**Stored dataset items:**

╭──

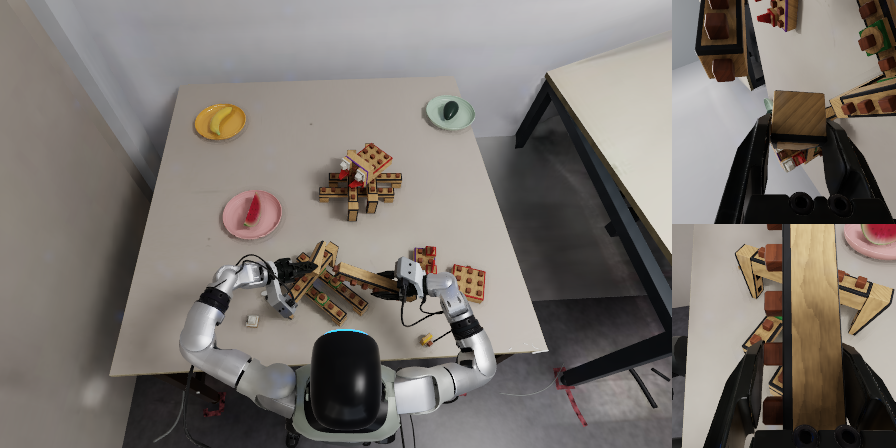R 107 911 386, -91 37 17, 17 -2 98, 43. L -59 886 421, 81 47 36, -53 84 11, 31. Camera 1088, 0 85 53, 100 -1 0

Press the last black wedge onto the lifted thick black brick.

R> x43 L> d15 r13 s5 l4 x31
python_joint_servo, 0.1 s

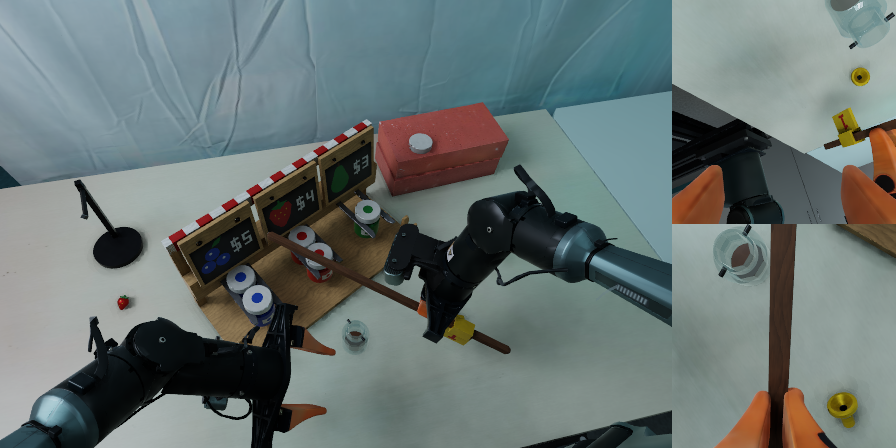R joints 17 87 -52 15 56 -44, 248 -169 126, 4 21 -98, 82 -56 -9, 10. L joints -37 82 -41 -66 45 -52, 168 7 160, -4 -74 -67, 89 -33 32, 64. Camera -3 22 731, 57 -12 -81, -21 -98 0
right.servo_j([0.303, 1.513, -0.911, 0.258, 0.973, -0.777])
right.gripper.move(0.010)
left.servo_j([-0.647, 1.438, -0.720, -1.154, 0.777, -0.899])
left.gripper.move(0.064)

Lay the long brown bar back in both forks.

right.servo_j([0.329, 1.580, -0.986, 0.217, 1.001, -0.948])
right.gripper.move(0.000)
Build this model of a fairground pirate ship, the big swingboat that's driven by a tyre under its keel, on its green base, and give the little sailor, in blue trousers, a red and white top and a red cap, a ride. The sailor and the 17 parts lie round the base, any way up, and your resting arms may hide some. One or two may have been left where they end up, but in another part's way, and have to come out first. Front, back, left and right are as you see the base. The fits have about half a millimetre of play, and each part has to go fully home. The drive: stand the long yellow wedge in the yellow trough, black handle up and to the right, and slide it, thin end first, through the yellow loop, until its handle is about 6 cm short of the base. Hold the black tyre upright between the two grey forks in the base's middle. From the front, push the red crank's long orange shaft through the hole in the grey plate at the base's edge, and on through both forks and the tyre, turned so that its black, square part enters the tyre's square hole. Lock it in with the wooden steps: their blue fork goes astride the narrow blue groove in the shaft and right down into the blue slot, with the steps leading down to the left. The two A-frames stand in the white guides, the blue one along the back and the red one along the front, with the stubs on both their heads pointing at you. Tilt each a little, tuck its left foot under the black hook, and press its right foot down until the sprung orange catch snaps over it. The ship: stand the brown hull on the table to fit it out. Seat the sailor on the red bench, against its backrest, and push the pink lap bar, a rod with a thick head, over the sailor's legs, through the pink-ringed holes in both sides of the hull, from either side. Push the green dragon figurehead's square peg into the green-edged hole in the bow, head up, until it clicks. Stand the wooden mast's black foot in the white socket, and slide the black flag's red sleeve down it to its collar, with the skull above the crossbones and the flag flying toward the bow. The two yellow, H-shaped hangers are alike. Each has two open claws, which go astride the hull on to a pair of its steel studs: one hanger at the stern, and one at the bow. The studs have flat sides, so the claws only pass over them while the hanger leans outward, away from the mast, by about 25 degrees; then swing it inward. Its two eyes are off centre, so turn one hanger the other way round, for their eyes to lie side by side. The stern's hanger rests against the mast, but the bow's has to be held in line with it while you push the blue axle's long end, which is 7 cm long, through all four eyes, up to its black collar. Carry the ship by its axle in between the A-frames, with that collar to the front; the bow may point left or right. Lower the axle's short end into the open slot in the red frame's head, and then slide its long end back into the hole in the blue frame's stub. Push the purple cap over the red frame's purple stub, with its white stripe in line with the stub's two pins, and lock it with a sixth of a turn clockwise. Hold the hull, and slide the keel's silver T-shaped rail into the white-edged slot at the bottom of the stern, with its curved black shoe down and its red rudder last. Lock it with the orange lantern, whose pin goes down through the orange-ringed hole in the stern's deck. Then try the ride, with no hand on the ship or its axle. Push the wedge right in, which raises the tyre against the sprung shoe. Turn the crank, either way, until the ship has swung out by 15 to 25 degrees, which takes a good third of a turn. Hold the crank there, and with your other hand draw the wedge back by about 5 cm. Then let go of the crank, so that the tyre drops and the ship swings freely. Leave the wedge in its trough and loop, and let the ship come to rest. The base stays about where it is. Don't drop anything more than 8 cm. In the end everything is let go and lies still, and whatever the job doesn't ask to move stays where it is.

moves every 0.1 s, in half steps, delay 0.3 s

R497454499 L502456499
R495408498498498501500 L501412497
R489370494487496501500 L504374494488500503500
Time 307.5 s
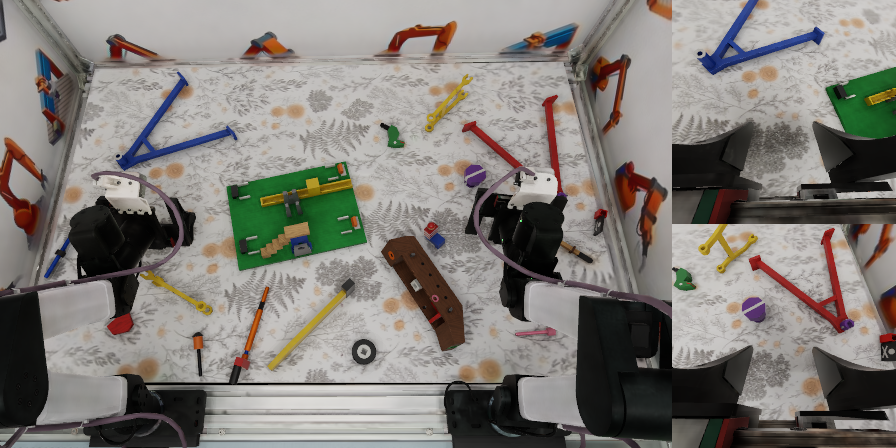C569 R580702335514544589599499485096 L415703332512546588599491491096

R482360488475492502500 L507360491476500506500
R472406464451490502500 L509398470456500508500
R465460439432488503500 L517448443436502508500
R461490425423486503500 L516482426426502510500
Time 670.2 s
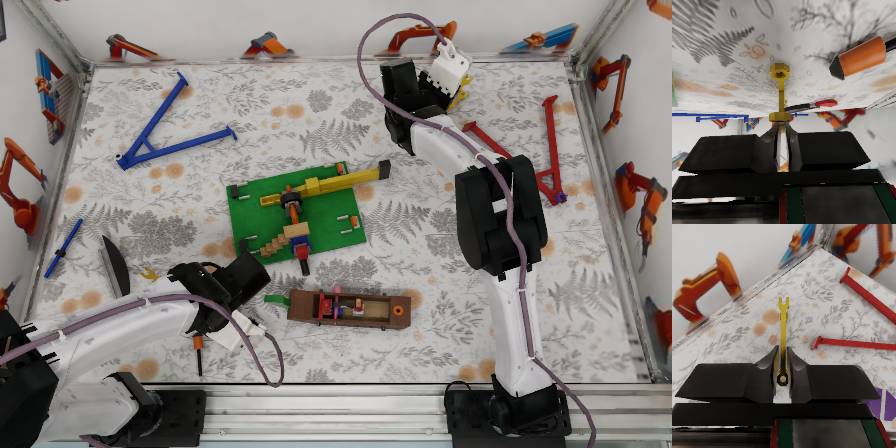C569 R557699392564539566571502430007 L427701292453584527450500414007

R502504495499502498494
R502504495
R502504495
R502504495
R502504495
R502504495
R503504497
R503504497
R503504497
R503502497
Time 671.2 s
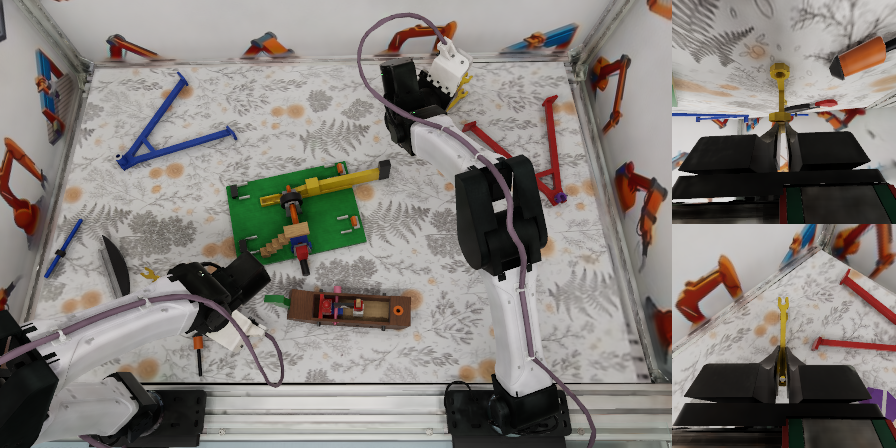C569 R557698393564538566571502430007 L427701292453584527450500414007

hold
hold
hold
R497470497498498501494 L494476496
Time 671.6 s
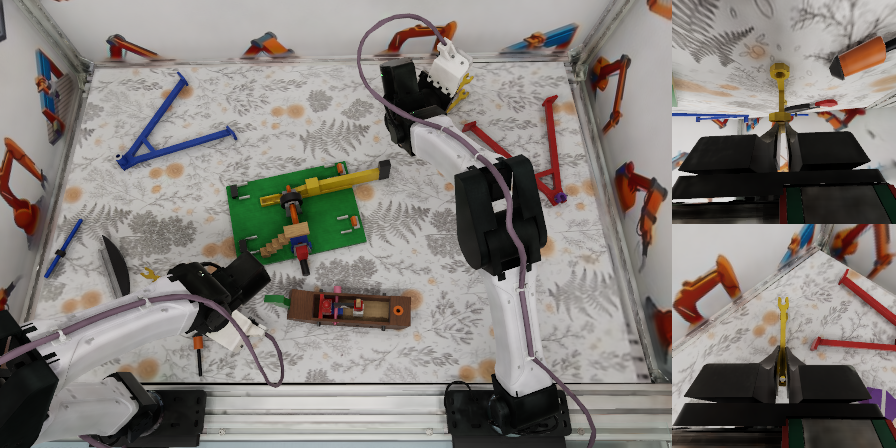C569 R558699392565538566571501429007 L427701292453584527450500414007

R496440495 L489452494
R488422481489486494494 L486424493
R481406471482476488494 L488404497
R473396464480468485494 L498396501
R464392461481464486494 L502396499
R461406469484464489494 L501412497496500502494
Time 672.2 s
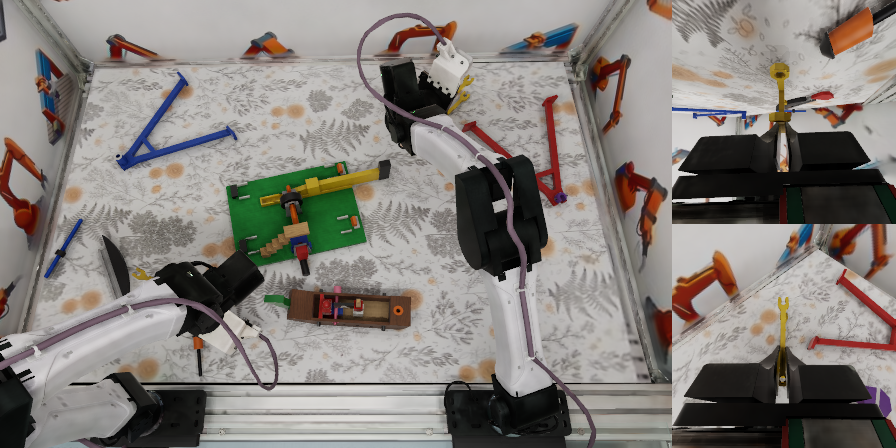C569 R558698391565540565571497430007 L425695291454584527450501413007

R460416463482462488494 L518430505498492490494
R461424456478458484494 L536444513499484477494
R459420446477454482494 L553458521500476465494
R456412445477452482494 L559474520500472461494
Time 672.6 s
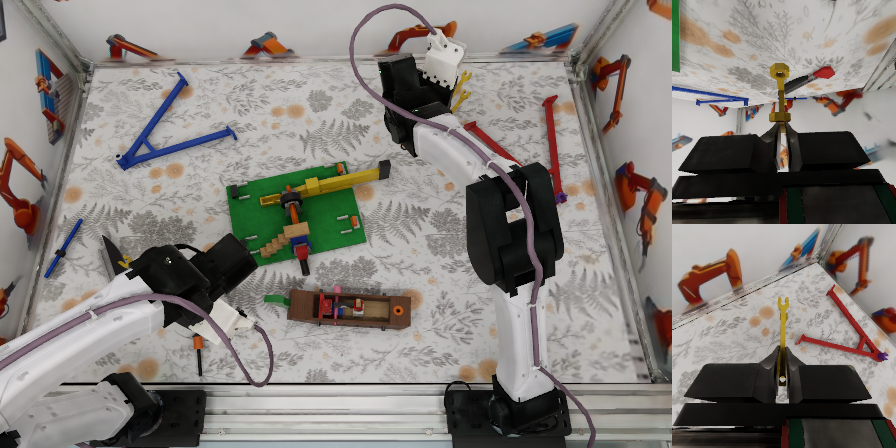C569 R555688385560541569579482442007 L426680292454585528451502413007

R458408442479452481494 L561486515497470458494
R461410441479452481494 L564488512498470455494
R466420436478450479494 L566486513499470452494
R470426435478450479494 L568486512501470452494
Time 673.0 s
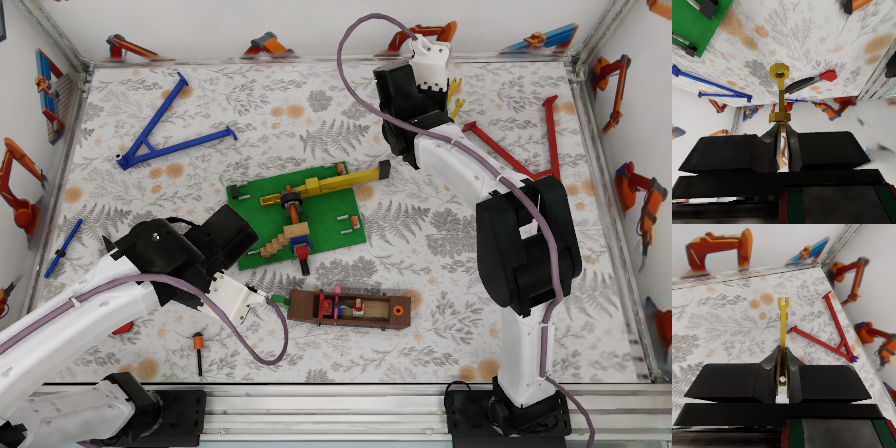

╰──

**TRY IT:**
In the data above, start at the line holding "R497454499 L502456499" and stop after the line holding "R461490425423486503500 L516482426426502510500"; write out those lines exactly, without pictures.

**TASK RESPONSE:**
R497454499 L502456499
R495408498498498501500 L501412497
R489370494487496501500 L504374494488500503500
Time 307.5 s
C569 R580702335514544589599499485096 L415703332512546588599491491096

R482360488475492502500 L507360491476500506500
R472406464451490502500 L509398470456500508500
R465460439432488503500 L517448443436502508500
R461490425423486503500 L516482426426502510500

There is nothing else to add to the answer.